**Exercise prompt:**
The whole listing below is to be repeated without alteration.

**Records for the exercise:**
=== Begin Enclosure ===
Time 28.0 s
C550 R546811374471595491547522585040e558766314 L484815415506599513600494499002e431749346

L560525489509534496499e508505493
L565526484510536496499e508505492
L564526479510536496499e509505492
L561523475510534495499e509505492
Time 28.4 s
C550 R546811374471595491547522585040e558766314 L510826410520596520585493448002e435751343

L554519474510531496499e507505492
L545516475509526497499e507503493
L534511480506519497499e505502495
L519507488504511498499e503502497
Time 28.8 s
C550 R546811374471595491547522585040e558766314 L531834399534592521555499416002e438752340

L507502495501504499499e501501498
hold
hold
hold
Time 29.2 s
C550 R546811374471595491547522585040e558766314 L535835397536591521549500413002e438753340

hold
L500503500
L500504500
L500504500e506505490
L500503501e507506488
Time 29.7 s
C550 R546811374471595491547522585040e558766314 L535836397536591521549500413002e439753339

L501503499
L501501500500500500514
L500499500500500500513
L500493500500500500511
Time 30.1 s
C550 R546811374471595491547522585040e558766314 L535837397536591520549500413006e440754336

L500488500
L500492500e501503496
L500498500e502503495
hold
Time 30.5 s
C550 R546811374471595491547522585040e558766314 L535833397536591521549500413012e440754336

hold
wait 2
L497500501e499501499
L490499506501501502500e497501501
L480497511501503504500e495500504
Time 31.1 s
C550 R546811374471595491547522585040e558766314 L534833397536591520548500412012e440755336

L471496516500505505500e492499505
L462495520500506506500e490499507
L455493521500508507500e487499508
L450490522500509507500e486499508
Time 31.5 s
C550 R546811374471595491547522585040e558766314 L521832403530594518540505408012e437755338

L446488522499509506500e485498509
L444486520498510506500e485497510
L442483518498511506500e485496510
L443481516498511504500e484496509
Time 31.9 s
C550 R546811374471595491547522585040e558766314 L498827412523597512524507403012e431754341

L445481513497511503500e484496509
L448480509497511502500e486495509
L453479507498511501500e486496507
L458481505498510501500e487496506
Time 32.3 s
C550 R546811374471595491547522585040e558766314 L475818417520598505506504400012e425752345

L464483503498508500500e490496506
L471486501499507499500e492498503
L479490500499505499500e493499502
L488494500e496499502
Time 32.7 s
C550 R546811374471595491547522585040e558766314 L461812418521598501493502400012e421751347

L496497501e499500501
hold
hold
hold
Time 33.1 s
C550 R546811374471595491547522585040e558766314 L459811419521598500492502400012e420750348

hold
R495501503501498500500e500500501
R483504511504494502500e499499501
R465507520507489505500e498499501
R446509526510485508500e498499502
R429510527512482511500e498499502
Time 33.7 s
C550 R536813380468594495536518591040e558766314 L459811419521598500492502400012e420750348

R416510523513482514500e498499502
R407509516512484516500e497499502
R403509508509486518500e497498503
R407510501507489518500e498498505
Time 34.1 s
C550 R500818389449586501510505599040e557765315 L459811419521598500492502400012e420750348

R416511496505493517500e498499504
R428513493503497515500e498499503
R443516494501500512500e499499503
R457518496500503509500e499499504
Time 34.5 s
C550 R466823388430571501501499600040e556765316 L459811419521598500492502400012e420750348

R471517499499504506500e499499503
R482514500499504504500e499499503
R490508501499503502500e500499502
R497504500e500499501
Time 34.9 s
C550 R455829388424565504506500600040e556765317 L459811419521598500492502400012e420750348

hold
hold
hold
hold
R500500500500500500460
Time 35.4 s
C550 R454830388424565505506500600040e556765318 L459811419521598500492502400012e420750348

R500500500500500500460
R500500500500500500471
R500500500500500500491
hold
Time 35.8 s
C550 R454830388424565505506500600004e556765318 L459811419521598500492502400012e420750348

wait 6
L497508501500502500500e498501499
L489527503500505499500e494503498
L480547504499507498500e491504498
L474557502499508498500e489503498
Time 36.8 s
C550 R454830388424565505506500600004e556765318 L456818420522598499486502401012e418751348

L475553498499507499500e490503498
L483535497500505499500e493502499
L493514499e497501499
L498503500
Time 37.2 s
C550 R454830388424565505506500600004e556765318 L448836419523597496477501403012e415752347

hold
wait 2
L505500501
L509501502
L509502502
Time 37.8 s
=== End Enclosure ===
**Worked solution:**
Time 28.0 s
C550 R546811374471595491547522585040e558766314 L484815415506599513600494499002e431749346

L560525489509534496499e508505493
L565526484510536496499e508505492
L564526479510536496499e509505492
L561523475510534495499e509505492
Time 28.4 s
C550 R546811374471595491547522585040e558766314 L510826410520596520585493448002e435751343

L554519474510531496499e507505492
L545516475509526497499e507503493
L534511480506519497499e505502495
L519507488504511498499e503502497
Time 28.8 s
C550 R546811374471595491547522585040e558766314 L531834399534592521555499416002e438752340

L507502495501504499499e501501498
hold
hold
hold
Time 29.2 s
C550 R546811374471595491547522585040e558766314 L535835397536591521549500413002e438753340

hold
L500503500
L500504500
L500504500e506505490
L500503501e507506488
Time 29.7 s
C550 R546811374471595491547522585040e558766314 L535836397536591521549500413002e439753339

L501503499
L501501500500500500514
L500499500500500500513
L500493500500500500511
Time 30.1 s
C550 R546811374471595491547522585040e558766314 L535837397536591520549500413006e440754336

L500488500
L500492500e501503496
L500498500e502503495
hold
Time 30.5 s
C550 R546811374471595491547522585040e558766314 L535833397536591521549500413012e440754336

hold
wait 2
L497500501e499501499
L490499506501501502500e497501501
L480497511501503504500e495500504
Time 31.1 s
C550 R546811374471595491547522585040e558766314 L534833397536591520548500412012e440755336

L471496516500505505500e492499505
L462495520500506506500e490499507
L455493521500508507500e487499508
L450490522500509507500e486499508
Time 31.5 s
C550 R546811374471595491547522585040e558766314 L521832403530594518540505408012e437755338

L446488522499509506500e485498509
L444486520498510506500e485497510
L442483518498511506500e485496510
L443481516498511504500e484496509
Time 31.9 s
C550 R546811374471595491547522585040e558766314 L498827412523597512524507403012e431754341

L445481513497511503500e484496509
L448480509497511502500e486495509
L453479507498511501500e486496507
L458481505498510501500e487496506
Time 32.3 s
C550 R546811374471595491547522585040e558766314 L475818417520598505506504400012e425752345

L464483503498508500500e490496506
L471486501499507499500e492498503
L479490500499505499500e493499502
L488494500e496499502
Time 32.7 s
C550 R546811374471595491547522585040e558766314 L461812418521598501493502400012e421751347

L496497501e499500501
hold
hold
hold
Time 33.1 s
C550 R546811374471595491547522585040e558766314 L459811419521598500492502400012e420750348

hold
R495501503501498500500e500500501
R483504511504494502500e499499501
R465507520507489505500e498499501
R446509526510485508500e498499502
R429510527512482511500e498499502
Time 33.7 s
C550 R536813380468594495536518591040e558766314 L459811419521598500492502400012e420750348

R416510523513482514500e498499502
R407509516512484516500e497499502
R403509508509486518500e497498503
R407510501507489518500e498498505
Time 34.1 s
C550 R500818389449586501510505599040e557765315 L459811419521598500492502400012e420750348

R416511496505493517500e498499504
R428513493503497515500e498499503
R443516494501500512500e499499503
R457518496500503509500e499499504
Time 34.5 s
C550 R466823388430571501501499600040e556765316 L459811419521598500492502400012e420750348

R471517499499504506500e499499503
R482514500499504504500e499499503
R490508501499503502500e500499502
R497504500e500499501
Time 34.9 s
C550 R455829388424565504506500600040e556765317 L459811419521598500492502400012e420750348

hold
hold
hold
hold
R500500500500500500460
Time 35.4 s
C550 R454830388424565505506500600040e556765318 L459811419521598500492502400012e420750348

R500500500500500500460
R500500500500500500471
R500500500500500500491
hold
Time 35.8 s
C550 R454830388424565505506500600004e556765318 L459811419521598500492502400012e420750348

wait 6
L497508501500502500500e498501499
L489527503500505499500e494503498
L480547504499507498500e491504498
L474557502499508498500e489503498
Time 36.8 s
C550 R454830388424565505506500600004e556765318 L456818420522598499486502401012e418751348

L475553498499507499500e490503498
L483535497500505499500e493502499
L493514499e497501499
L498503500
Time 37.2 s
C550 R454830388424565505506500600004e556765318 L448836419523597496477501403012e415752347

hold
wait 2
L505500501
L509501502
L509502502
Time 37.8 s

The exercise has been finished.